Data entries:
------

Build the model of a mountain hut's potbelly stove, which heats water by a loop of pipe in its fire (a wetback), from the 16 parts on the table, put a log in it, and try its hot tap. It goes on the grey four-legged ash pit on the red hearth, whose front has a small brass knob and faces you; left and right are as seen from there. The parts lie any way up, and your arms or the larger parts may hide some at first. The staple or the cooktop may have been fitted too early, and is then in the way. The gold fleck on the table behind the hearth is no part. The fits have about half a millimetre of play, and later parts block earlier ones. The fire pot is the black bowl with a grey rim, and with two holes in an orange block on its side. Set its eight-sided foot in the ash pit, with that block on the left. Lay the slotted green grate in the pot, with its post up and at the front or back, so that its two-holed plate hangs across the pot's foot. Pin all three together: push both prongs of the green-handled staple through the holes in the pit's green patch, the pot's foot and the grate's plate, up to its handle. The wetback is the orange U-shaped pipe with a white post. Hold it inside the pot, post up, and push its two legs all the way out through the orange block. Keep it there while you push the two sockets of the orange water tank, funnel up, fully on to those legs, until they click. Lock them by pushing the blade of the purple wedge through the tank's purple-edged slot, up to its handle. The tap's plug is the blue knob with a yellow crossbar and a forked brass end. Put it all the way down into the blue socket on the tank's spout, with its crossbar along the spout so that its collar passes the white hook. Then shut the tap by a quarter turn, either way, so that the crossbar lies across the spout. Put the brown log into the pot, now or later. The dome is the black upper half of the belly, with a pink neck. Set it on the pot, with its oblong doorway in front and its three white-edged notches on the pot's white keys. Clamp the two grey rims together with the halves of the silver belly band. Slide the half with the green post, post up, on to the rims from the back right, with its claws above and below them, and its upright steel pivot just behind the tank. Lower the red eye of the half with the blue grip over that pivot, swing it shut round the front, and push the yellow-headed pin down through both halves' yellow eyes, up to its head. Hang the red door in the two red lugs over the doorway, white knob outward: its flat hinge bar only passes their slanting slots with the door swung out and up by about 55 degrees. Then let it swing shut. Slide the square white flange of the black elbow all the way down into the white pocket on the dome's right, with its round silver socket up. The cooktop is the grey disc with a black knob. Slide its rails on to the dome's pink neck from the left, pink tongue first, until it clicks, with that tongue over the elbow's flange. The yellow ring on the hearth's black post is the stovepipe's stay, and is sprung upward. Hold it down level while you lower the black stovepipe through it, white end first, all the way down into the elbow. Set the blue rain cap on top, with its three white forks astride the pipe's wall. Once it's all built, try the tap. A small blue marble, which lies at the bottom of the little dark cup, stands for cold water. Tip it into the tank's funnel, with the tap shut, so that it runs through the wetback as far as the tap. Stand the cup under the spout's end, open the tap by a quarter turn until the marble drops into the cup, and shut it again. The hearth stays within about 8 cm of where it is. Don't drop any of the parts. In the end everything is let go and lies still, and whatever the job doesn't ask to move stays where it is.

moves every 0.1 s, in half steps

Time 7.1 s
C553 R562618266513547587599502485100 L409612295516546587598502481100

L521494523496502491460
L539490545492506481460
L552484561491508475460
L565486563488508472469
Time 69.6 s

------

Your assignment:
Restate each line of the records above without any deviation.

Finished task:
Build the model of a mountain hut's potbelly stove, which heats water by a loop of pipe in its fire (a wetback), from the 16 parts on the table, put a log in it, and try its hot tap. It goes on the grey four-legged ash pit on the red hearth, whose front has a small brass knob and faces you; left and right are as seen from there. The parts lie any way up, and your arms or the larger parts may hide some at first. The staple or the cooktop may have been fitted too early, and is then in the way. The gold fleck on the table behind the hearth is no part. The fits have about half a millimetre of play, and later parts block earlier ones. The fire pot is the black bowl with a grey rim, and with two holes in an orange block on its side. Set its eight-sided foot in the ash pit, with that block on the left. Lay the slotted green grate in the pot, with its post up and at the front or back, so that its two-holed plate hangs across the pot's foot. Pin all three together: push both prongs of the green-handled staple through the holes in the pit's green patch, the pot's foot and the grate's plate, up to its handle. The wetback is the orange U-shaped pipe with a white post. Hold it inside the pot, post up, and push its two legs all the way out through the orange block. Keep it there while you push the two sockets of the orange water tank, funnel up, fully on to those legs, until they click. Lock them by pushing the blade of the purple wedge through the tank's purple-edged slot, up to its handle. The tap's plug is the blue knob with a yellow crossbar and a forked brass end. Put it all the way down into the blue socket on the tank's spout, with its crossbar along the spout so that its collar passes the white hook. Then shut the tap by a quarter turn, either way, so that the crossbar lies across the spout. Put the brown log into the pot, now or later. The dome is the black upper half of the belly, with a pink neck. Set it on the pot, with its oblong doorway in front and its three white-edged notches on the pot's white keys. Clamp the two grey rims together with the halves of the silver belly band. Slide the half with the green post, post up, on to the rims from the back right, with its claws above and below them, and its upright steel pivot just behind the tank. Lower the red eye of the half with the blue grip over that pivot, swing it shut round the front, and push the yellow-headed pin down through both halves' yellow eyes, up to its head. Hang the red door in the two red lugs over the doorway, white knob outward: its flat hinge bar only passes their slanting slots with the door swung out and up by about 55 degrees. Then let it swing shut. Slide the square white flange of the black elbow all the way down into the white pocket on the dome's right, with its round silver socket up. The cooktop is the grey disc with a black knob. Slide its rails on to the dome's pink neck from the left, pink tongue first, until it clicks, with that tongue over the elbow's flange. The yellow ring on the hearth's black post is the stovepipe's stay, and is sprung upward. Hold it down level while you lower the black stovepipe through it, white end first, all the way down into the elbow. Set the blue rain cap on top, with its three white forks astride the pipe's wall. Once it's all built, try the tap. A small blue marble, which lies at the bottom of the little dark cup, stands for cold water. Tip it into the tank's funnel, with the tap shut, so that it runs through the wetback as far as the tap. Stand the cup under the spout's end, open the tap by a quarter turn until the marble drops into the cup, and shut it again. The hearth stays within about 8 cm of where it is. Don't drop any of the parts. In the end everything is let go and lies still, and whatever the job doesn't ask to move stays where it is.

moves every 0.1 s, in half steps

Time 7.1 s
C553 R562618266513547587599502485100 L409612295516546587598502481100

L521494523496502491460
L539490545492506481460
L552484561491508475460
L565486563488508472469
Time 69.6 s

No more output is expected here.